Why Markov matrices always have 1 as an eigenvalue

Question

Also called stochastic matrix. Let

• $A=[a_{ij}]$ - matrix over $\mathbb{R}$

• $0\le a_{ij} \le 1 \forall i,j$

• $\sum_{j}a_{ij}=1 \forall i$

i.e the sum along each column of $A$ is 1. I want to show $A$ has an eigenvalue of 1. The way I've seen this done is that $A^T$ clearly has an eigenvalue of 1, and the eigenvalues of $A^T$ are the same as those of $A$. This proof, however, uses determinants, matrix transposes, and the characteristic polynomial of a matrix; none of which are particularly intuitive concepts. Does anyone have an intuitive, alternate proof (or sketch of proof)?

My goal is to intuitively understand why, if $A$ defines transition probabilities of some Markov-chain, then $A$ has an eigenvalue of 1. I'm studying Google's PageRank algorithm.

Answer 1

I just encounter the same problem as you do, here is my solution.

I upload my solution by picture

Answer 2

My intuition is that since $A$ describes a transition from some vector that encodes probability distribution to another vector that also encodes probability distribution, $A$ is not allowed to scale up or scale down the vector along the same direction, because otherwise that vector will no longer have all its entries add up to $1$ and it would no longer be a probability distribution.

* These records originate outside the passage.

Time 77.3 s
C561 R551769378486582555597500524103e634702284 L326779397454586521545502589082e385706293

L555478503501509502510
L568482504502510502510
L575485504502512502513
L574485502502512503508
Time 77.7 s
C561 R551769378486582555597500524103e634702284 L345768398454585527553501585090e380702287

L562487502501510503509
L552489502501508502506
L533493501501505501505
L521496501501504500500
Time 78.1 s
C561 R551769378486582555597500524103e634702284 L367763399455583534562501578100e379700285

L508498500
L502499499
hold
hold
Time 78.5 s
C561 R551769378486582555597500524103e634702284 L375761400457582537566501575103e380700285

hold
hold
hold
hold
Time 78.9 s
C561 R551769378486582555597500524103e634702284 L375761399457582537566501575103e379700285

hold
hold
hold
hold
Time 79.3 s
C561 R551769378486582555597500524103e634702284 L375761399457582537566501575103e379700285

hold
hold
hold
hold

In other words, suppose $A$ is a markov matrix, and $v$ is a vector that represents some probability distribution. This means that all the entries in $v$ have to add up to one.

Now let $v'= vA$. If $v$ were an eigenvector, that means that $v' = \lambda v$. Since $v'$ is also a probability distribution, all its entries must also add up to $1$, and this can only happen if $\lambda = 1$.

Answer 3

Suppose that $M$ has a left eigenvector, $u$, with eigenvalue $\lambda$: $$ u^T(M-I\lambda)=0\tag{1} $$ Let $\{v_j\}_{j=1}^n$ be the columns of $M-I\lambda$. Equation $(1)$ says that for all $j$, $u\perp v_j$.

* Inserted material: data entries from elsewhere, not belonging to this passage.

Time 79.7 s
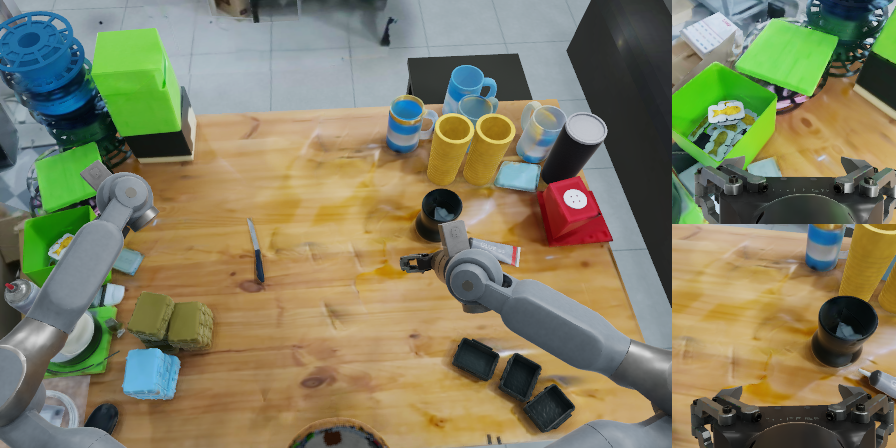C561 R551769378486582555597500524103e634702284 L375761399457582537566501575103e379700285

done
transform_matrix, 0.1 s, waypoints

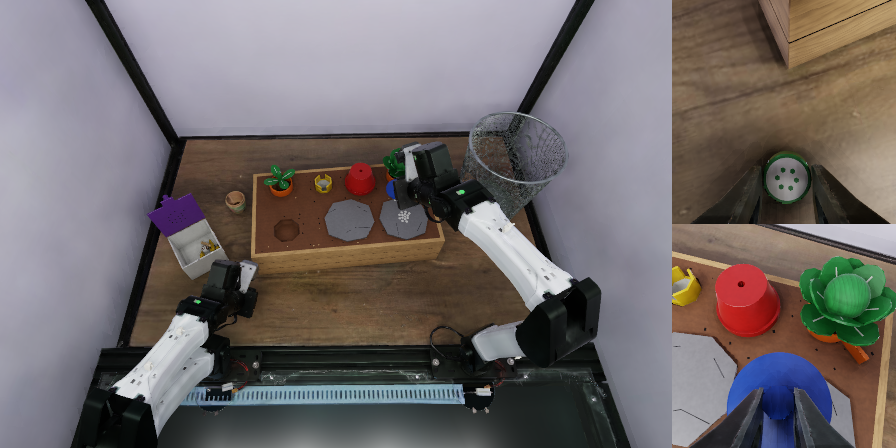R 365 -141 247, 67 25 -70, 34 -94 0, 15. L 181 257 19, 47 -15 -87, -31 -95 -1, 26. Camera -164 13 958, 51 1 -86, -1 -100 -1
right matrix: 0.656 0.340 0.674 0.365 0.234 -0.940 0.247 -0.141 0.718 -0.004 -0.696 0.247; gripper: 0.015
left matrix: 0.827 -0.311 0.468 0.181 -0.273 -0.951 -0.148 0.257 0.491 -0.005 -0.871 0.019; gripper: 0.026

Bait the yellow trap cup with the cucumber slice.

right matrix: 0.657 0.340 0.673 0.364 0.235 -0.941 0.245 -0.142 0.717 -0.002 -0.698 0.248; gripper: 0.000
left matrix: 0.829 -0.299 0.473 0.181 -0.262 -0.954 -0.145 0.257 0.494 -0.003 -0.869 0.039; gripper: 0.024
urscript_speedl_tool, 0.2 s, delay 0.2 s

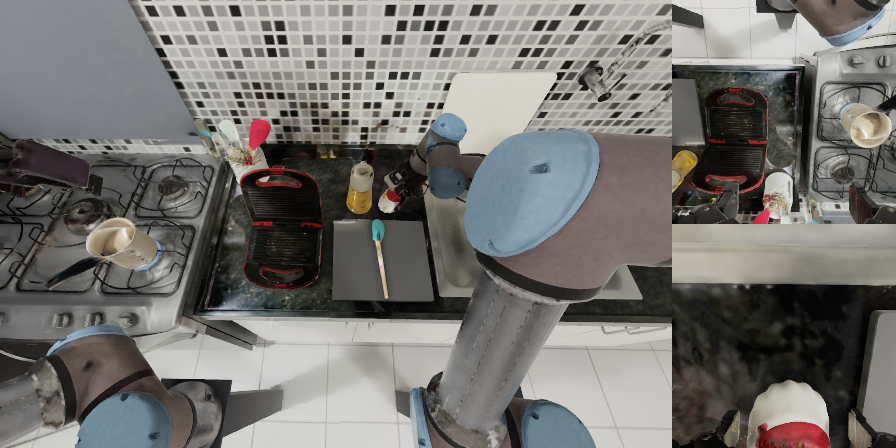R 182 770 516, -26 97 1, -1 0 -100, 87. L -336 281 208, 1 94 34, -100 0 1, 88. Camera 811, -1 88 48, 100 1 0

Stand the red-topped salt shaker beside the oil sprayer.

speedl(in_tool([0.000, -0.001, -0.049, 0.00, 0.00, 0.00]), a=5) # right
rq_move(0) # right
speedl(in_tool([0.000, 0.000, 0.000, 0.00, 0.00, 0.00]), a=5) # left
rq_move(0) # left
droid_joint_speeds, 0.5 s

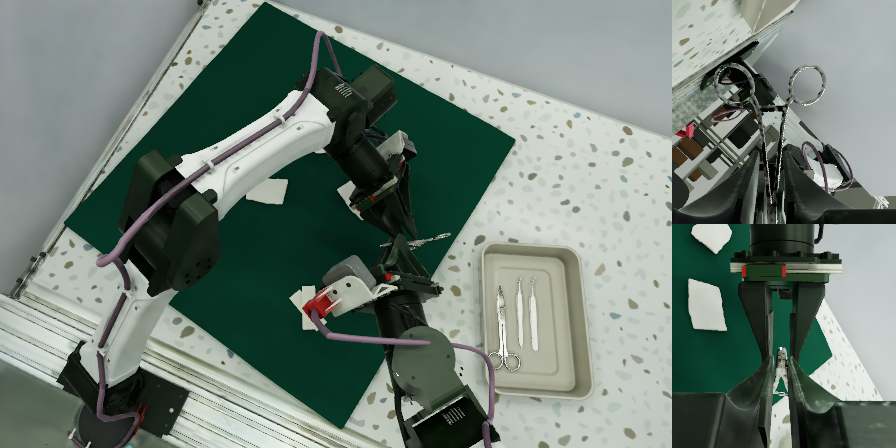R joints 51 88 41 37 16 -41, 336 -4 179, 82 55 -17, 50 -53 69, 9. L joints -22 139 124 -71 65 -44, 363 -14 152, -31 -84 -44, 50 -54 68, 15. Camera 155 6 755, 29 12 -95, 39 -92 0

Being $n+1$ vectors in $\mathbb{R}^n$, $u$ and $\{v_j\}_{j=1}^n$ must be linearly dependent. That is, there are $a$ and $\{b_j\}_{j=1}^n$, not all $0$, so that $$ au+\sum_{j=1}^nb_jv_j=0\tag{2} $$ If we take the dot product of $u$ with $(2)$, we get $$ \|u\|^2a+\sum_{j=1}^n0\,b_j=0\tag{3} $$ That is, $a=0$. Thus, $(2)$ becomes $$ \sum_{j=1}^nb_jv_j=0\tag{4} $$ where not all $b_j$ are $0$. $(4)$ can be rewritten as $$ M\begin{bmatrix}b_1\\b_2\\b_3\\\vdots\\b_n\end{bmatrix} =\lambda\begin{bmatrix}b_1\\b_2\\b_3\\\vdots\\b_n\end{bmatrix}\tag{5} $$ Therefore, $M$ has a right eigenvector with eigenvalue $\lambda$.

Answer 4

For a Markov matrix A, we know the j-th diagonal element of $(A-I)$ can be expressed as $-\sum^n_{i \neq j} a_{ji}$.

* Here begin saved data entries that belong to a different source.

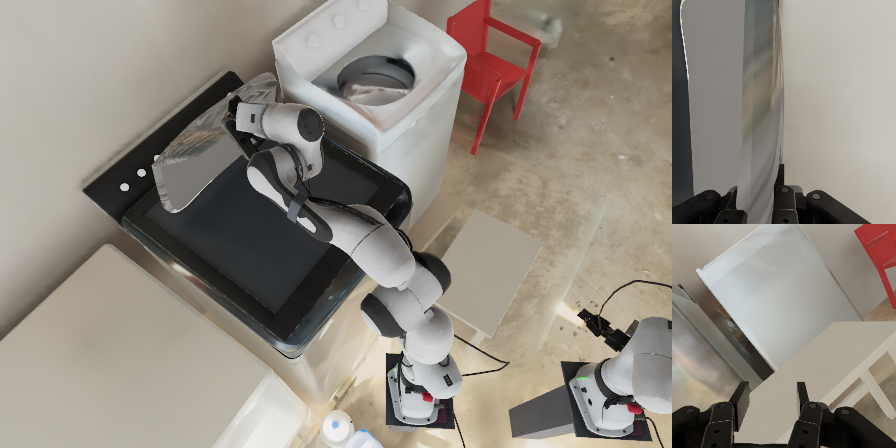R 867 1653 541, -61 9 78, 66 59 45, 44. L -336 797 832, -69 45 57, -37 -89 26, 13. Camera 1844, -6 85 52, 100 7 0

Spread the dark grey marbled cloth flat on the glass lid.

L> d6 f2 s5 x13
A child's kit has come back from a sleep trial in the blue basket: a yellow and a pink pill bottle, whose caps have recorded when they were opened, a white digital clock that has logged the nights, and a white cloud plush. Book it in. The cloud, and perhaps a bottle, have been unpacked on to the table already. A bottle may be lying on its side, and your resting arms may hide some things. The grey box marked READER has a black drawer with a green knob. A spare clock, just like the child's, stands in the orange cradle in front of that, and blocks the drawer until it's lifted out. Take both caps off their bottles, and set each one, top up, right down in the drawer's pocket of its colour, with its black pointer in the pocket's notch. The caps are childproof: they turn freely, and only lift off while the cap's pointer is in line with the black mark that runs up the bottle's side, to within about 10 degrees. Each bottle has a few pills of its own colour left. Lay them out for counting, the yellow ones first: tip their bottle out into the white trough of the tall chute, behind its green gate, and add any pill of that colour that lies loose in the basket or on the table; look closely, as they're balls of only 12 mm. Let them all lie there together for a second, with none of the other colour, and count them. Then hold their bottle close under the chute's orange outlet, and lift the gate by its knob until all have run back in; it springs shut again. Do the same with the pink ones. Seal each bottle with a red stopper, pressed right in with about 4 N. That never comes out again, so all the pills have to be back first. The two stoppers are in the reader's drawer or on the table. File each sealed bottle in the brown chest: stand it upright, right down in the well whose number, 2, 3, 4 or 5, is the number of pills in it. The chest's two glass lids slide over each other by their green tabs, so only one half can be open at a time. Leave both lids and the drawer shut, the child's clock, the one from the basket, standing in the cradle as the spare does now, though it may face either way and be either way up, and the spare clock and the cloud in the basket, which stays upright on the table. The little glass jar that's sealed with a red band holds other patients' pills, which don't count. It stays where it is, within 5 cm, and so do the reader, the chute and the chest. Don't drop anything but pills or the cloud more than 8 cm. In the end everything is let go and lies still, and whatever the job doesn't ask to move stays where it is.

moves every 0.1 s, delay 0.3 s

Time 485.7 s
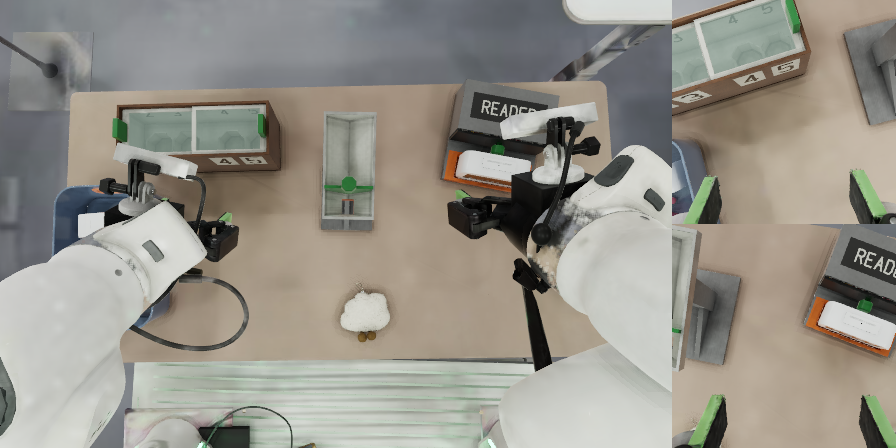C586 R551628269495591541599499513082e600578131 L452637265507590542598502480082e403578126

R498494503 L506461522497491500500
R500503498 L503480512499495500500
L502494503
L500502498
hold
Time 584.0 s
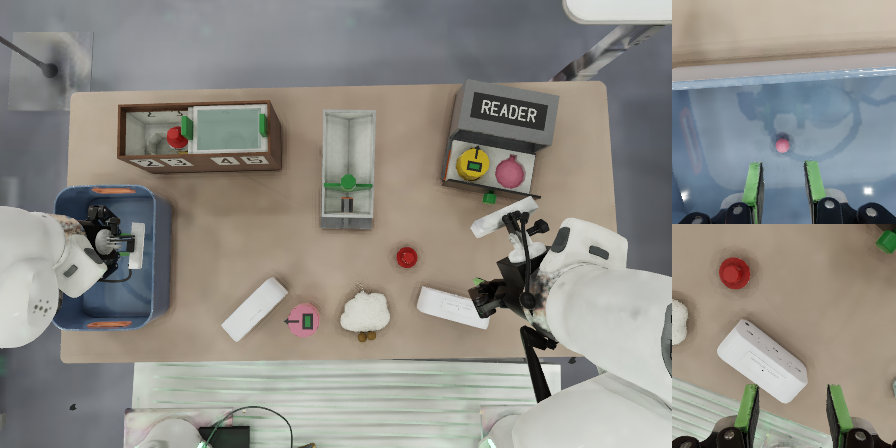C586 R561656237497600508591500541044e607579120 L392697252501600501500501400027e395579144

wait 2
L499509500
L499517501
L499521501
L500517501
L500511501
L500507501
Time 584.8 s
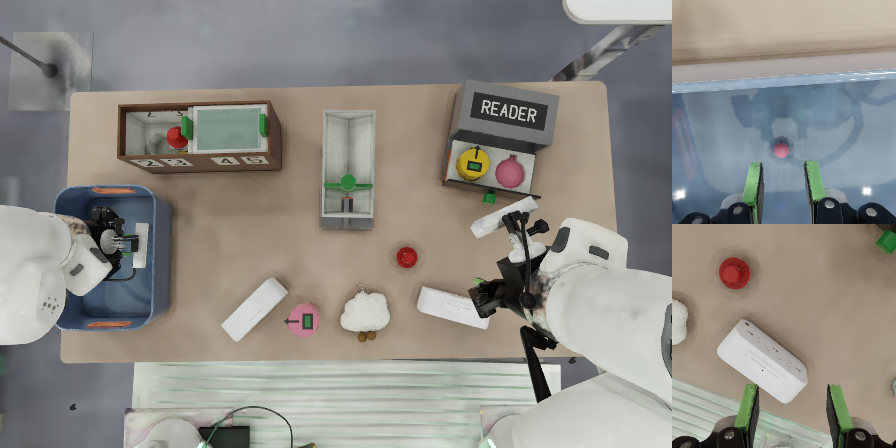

It may not be too obvious to see that $det(A-I)=0$, while it is easier to prove $det((A-I)^T)=0$. This is because, for $(A-I)^T x =0$, we have non-zero solution $x=(1,1,\cdots,1)$, indicating $(A-I)^T$ is singular. For square matrix $(A-I)$, we have $det(A-I)=det((A-I)^T)=0$, hence, we know $1$ is an eigenvalue of Markov matrix A.

Answer 5

Let $A$ be a stochastic matrix as you stated in your question. Let $\mathbf{1}$ be a column vector of all $1$s. Then the $j$th component of $A1$ is the sum of the $j$th row of $A$. This gives $A1 = 1$. Thus $\lambda = 1$ is an eigenvalue corresponding to the eigenvector 1.

Also when you try to diagonalize a stochastic matrix that all rows sum to 1 the characteristic polynomial will factor out $(\lambda -1)$ no matter what the rest of the polynomial will be.

Answer 6

When we calculate eigen values and eigen vectors: Given an eigenvalue Y, and eigenvector associated with Y is a non zero vector x such that: (A-YI)x=0

Now in markov chain a steady state vector ( when effect multiplying or any kind of linear transformation on prob state matrix yield same vector) :

qp=q where p is prob state transition matrix this means Y = 1 as an eigen vector of P' which also means

There is an unique probability vector q which is an eigenvector associated with eigenvalue 1.